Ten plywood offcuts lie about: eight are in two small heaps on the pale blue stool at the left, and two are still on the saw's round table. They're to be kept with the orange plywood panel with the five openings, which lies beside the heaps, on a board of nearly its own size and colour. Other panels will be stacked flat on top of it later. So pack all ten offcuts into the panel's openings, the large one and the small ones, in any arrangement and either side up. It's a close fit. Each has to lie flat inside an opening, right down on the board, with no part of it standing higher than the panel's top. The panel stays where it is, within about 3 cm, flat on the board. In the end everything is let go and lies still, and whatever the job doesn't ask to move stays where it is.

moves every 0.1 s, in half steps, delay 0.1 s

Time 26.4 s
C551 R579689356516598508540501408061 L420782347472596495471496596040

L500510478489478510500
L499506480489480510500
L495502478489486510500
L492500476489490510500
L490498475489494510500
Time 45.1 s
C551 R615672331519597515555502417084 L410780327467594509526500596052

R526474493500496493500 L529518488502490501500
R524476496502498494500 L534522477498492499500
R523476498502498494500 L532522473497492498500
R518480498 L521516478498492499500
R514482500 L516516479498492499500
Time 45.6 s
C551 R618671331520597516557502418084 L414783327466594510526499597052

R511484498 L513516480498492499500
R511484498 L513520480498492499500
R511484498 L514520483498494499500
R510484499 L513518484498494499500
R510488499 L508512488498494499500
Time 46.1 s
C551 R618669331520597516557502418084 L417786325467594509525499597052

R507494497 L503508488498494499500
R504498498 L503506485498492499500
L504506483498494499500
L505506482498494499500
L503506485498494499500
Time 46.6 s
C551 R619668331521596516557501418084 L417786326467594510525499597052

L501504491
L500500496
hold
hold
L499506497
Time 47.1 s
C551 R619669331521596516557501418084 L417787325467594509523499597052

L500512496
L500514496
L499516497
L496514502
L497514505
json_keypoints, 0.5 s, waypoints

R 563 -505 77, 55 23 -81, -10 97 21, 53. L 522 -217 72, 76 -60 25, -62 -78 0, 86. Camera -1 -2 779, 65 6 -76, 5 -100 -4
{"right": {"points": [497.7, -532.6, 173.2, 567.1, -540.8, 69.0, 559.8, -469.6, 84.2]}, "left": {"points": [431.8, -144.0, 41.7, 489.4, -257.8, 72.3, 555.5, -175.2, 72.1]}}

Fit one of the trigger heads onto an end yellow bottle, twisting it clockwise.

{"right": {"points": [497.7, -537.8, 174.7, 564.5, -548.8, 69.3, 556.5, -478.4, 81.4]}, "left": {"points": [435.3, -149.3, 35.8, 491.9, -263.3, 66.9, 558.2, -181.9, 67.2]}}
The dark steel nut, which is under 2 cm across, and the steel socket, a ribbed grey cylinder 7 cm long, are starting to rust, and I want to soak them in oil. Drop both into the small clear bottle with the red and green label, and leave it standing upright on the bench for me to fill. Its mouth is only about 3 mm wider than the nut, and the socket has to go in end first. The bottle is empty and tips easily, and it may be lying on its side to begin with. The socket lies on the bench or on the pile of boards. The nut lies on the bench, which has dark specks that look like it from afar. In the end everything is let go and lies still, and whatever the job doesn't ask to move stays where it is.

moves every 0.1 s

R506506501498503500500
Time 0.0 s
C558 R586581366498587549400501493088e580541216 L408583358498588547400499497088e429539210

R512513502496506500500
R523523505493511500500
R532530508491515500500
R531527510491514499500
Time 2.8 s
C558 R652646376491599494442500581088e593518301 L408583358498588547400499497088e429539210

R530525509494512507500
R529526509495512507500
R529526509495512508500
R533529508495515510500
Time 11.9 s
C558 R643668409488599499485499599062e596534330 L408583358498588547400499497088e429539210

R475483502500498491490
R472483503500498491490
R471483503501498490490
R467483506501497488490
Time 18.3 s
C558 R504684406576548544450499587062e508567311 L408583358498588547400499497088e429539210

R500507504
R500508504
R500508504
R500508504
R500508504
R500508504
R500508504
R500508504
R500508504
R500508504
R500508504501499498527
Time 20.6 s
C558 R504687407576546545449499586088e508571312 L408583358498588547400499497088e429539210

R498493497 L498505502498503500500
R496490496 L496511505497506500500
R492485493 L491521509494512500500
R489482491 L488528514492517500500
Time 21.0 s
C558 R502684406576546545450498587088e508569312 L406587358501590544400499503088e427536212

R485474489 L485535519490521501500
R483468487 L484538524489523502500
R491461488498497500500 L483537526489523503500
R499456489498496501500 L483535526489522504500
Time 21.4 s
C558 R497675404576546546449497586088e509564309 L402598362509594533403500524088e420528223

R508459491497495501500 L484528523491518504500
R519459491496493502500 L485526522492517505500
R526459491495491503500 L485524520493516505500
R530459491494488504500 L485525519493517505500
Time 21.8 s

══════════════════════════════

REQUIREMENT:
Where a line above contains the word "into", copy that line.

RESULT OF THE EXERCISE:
Ten plywood offcuts lie about: eight are in two small heaps on the pale blue stool at the left, and two are still on the saw's round table. They're to be kept with the orange plywood panel with the five openings, which lies beside the heaps, on a board of nearly its own size and colour. Other panels will be stacked flat on top of it later. So pack all ten offcuts into the panel's openings, the large one and the small ones, in any arrangement and either side up. It's a close fit. Each has to lie flat inside an opening, right down on the board, with no part of it standing higher than the panel's top. The panel stays where it is, within about 3 cm, flat on the board. In the end everything is let go and lies still, and whatever the job doesn't ask to move stays where it is.
The dark steel nut, which is under 2 cm across, and the steel socket, a ribbed grey cylinder 7 cm long, are starting to rust, and I want to soak them in oil. Drop both into the small clear bottle with the red and green label, and leave it standing upright on the bench for me to fill. Its mouth is only about 3 mm wider than the nut, and the socket has to go in end first. The bottle is empty and tips easily, and it may be lying on its side to begin with. The socket lies on the bench or on the pile of boards. The nut lies on the bench, which has dark specks that look like it from afar. In the end everything is let go and lies still, and whatever the job doesn't ask to move stays where it is.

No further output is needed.